Mientras China y Estados Unidos hacen frente a su manera al reto del coronavirus, los dos se encuentran enfrascados en una competencia por la supremacía mundial. Una competencia que no se plantea en términos ideológicos, como ocurrió durante la Guerra Fría con la Unión Soviética, sino en función de la eficiencia de ambos modelos. Eficiencia que habrá de medirse a través de sus resultados en materia económica, tecnológica, militar y geopolítica. Bajo esta perspectiva, el contraste en el manejo del Covid por parte de ambos países haría suponer dos cosas. De un lado, las desventajas manifiestas de Estados Unidos para una competencia medida en términos de eficiencia. Del otro, el envalentonamiento de China que seguramente habrá de derivarse del lamentable espectáculo dado por Estados Unidos.
Lo primero pareciera más claro en la medida en que un país bifurcado en dos parcelas irreconciliables de sociedad difícilmente podrá evidenciar consistencia estratégica o convergencia en la acción. Sin estos elementos, Estados Unidos estará condenado a un zigzag continuo que afectará la consecución de sus logros. Lo segundo, de su lado, requiere hacer un poco de historia. Si tomamos como marco de referencia la asertividad puesta de manifiesto por China a partir del 2008, entenderemos mejor lo que puede venirse por delante.
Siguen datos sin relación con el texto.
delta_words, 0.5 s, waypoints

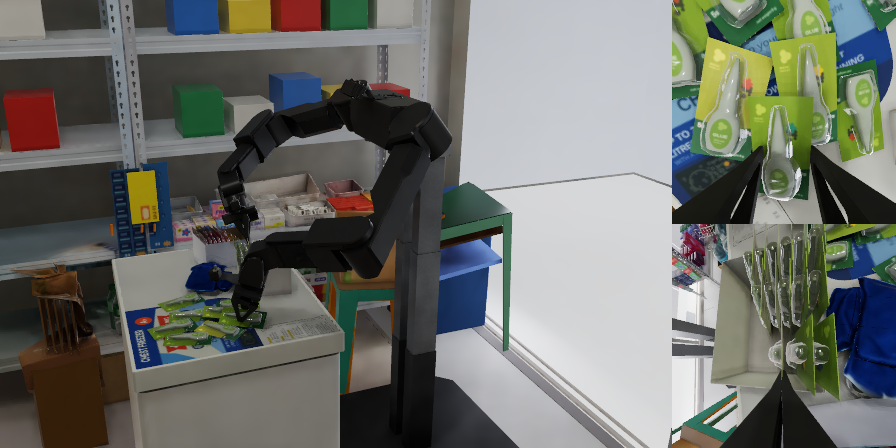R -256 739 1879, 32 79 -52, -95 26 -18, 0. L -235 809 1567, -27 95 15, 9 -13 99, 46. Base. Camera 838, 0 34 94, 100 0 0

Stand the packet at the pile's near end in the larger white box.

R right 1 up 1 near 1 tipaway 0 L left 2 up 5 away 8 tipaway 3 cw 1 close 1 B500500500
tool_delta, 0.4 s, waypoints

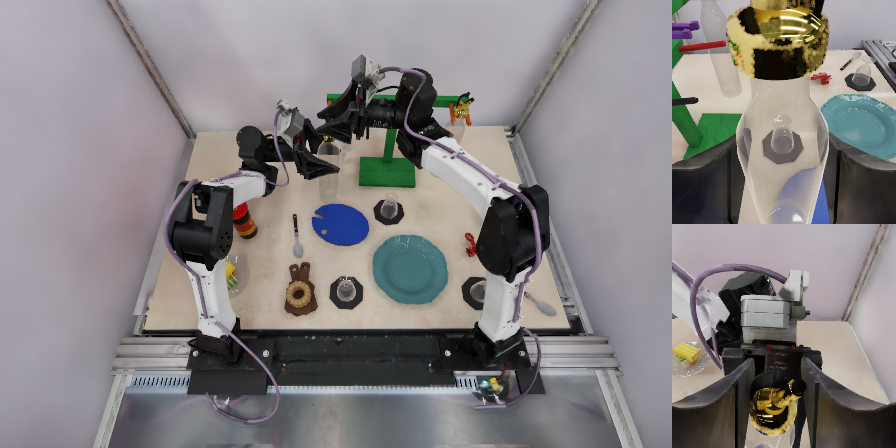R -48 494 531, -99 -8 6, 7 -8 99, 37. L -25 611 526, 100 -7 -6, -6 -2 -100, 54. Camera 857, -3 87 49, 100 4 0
Hasta ese año, y durante varias décadas, la actitud de Beijing hacia Washington estuvo guiada por el siguiente consejo de Deng Xiaoping a sus sucesores: “Esconder las propias fortalezas y ganar tiempo”. Es decir, mantener la discreción y el bajo perfil para no generar antagonismos, mientras se avanzaba en todos los frentes. A partir de 2008, sin embargo, los objetivos externos de China, con particular referencia a su relación con Estados Unidos, se hicieron desafiantes. Dejando atrás el consejo de Deng, China comenzó a flexionar sus músculos.
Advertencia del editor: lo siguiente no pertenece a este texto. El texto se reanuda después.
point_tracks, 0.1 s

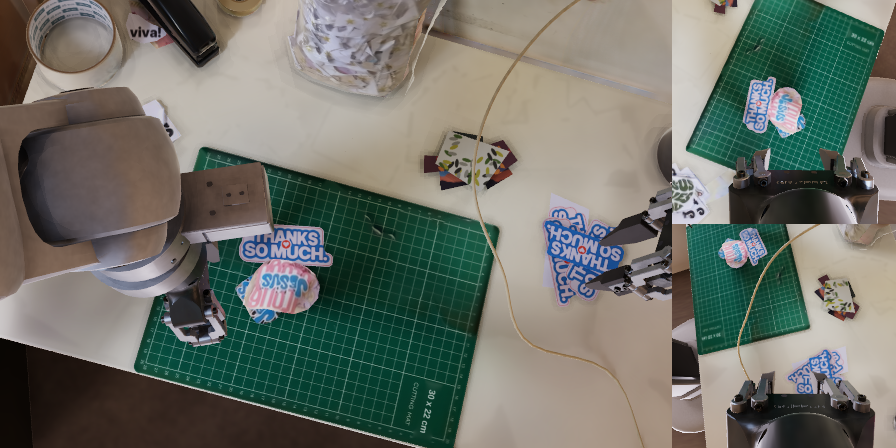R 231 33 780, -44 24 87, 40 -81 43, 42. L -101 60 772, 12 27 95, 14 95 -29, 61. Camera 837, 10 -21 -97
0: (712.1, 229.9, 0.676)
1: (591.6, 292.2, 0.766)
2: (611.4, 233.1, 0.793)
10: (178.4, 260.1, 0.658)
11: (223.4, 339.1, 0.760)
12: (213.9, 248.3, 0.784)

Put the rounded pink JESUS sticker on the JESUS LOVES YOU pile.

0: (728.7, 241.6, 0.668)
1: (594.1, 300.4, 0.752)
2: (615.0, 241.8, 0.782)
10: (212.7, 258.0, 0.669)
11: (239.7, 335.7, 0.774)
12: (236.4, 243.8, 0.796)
¿Qué ocurrió en 2008 que determinó ese cambio? Una convergencia de eventos hizo comprender al liderazgo chino de que su país era más fuerte de lo que suponía y Estados Unidos más débil de lo que se pensaba. Entre estos se encontraron la mayor crisis económica global desde 1929, resultante de los excesos financieros estadounidenses; las dificultades de Estados Unidos para superar la crisis; la rapidez con la que China pudo evitar el riesgo de contagio de la misma; el hecho de que el crecimiento económico chino fue factor fundamental para evitar un desplome económico internacional; el éxito de las olimpiadas celebradas en Beijing. A ello se agregó la constatación del empantanamiento militar estadounidense en dos guerras periféricas en el Medio Oriente. El año 2008 puso en movimiento una línea ascendente de asertividad china, que habría de acelerarse a partir de la llegada de Xi Jinping al poder en 2012-2013. A partir de este último momento, China hizo explícita su ambición de superar a Estados Unidos.
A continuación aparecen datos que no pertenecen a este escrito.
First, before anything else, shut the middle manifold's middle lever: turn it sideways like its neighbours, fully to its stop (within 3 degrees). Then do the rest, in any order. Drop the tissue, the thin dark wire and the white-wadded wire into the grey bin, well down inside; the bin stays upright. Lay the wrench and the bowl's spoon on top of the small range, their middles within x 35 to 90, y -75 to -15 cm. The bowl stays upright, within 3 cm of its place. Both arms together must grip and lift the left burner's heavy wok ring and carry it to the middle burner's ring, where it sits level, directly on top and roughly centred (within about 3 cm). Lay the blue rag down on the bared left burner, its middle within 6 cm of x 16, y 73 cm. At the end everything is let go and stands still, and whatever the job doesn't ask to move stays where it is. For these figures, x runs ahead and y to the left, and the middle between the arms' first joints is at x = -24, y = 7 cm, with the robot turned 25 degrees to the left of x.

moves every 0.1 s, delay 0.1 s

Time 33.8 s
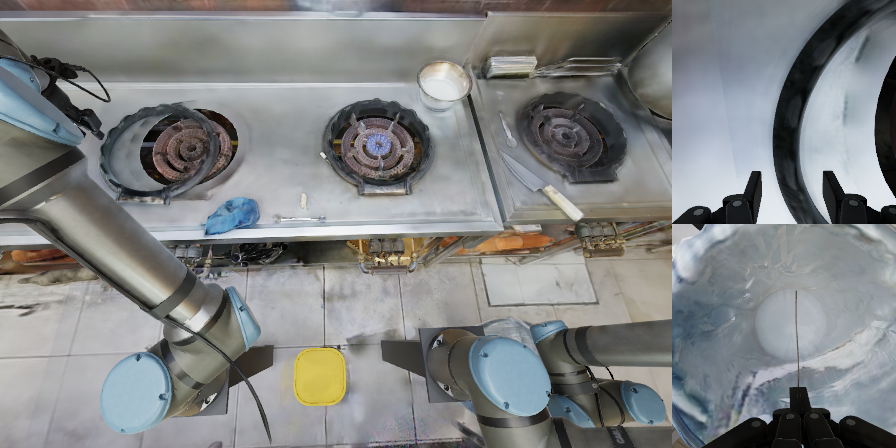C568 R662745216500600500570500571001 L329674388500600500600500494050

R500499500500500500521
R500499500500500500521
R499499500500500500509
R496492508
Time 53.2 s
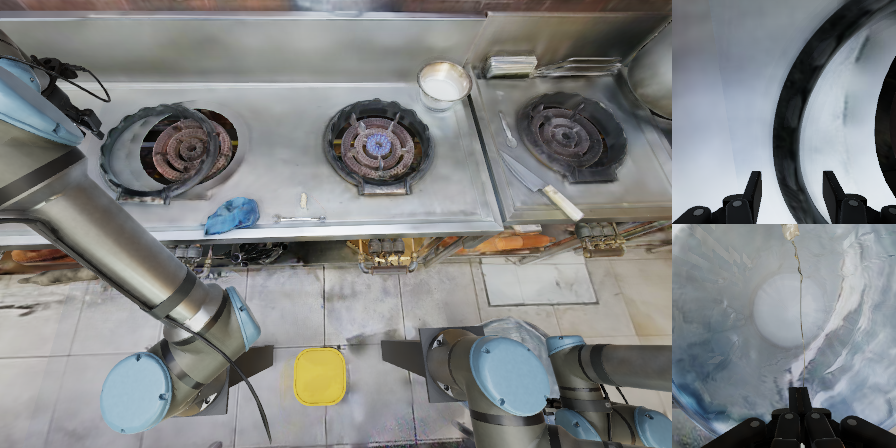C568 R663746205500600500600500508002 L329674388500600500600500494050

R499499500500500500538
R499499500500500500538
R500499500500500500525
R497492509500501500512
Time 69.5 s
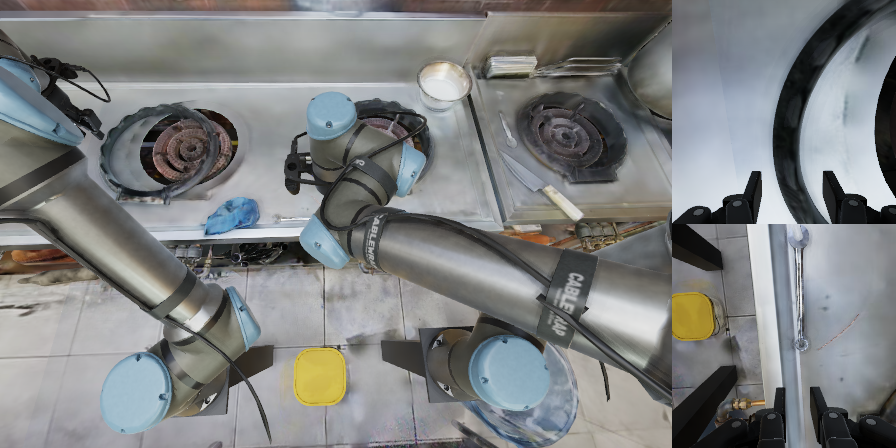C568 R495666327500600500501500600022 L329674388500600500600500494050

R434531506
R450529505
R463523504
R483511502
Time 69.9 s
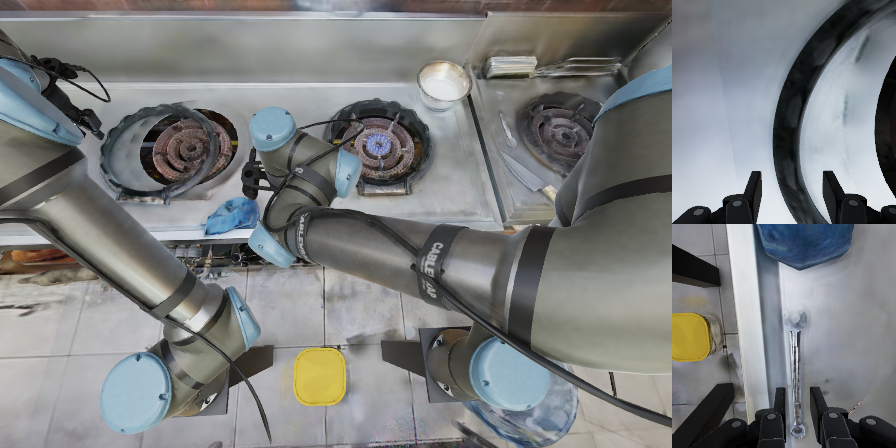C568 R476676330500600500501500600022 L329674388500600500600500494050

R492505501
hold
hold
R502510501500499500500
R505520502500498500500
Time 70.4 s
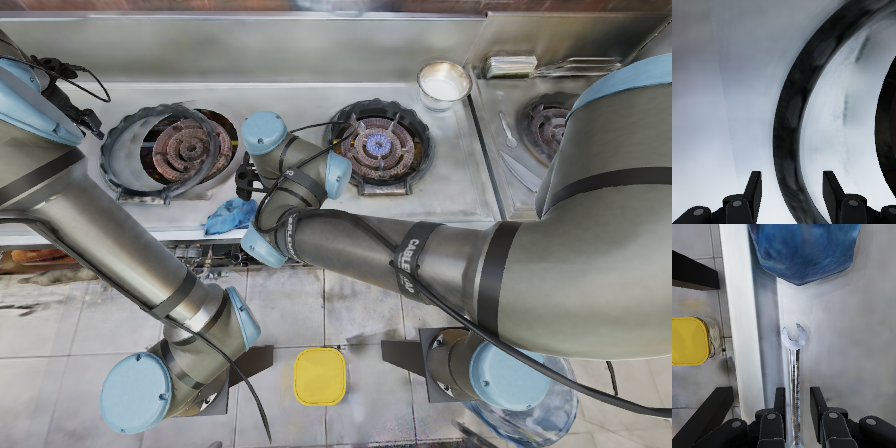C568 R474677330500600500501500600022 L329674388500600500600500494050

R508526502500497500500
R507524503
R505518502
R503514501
A no dudarlo, el contraste entre la impresionante capacidad de respuesta china y la desorganización y anarquía evidenciadas por Estados Unidos en el manejo del Covid, tendrá importantes consecuencias en el comportamiento de Beijing. El apretar de tuercas a Hong Kong y el despliegue militar de estas últimas semanas, son un anticipo de la nueva e importante caída del respeto chino hacia Estados Unidos. El reto se hará sin duda más duro y frontal.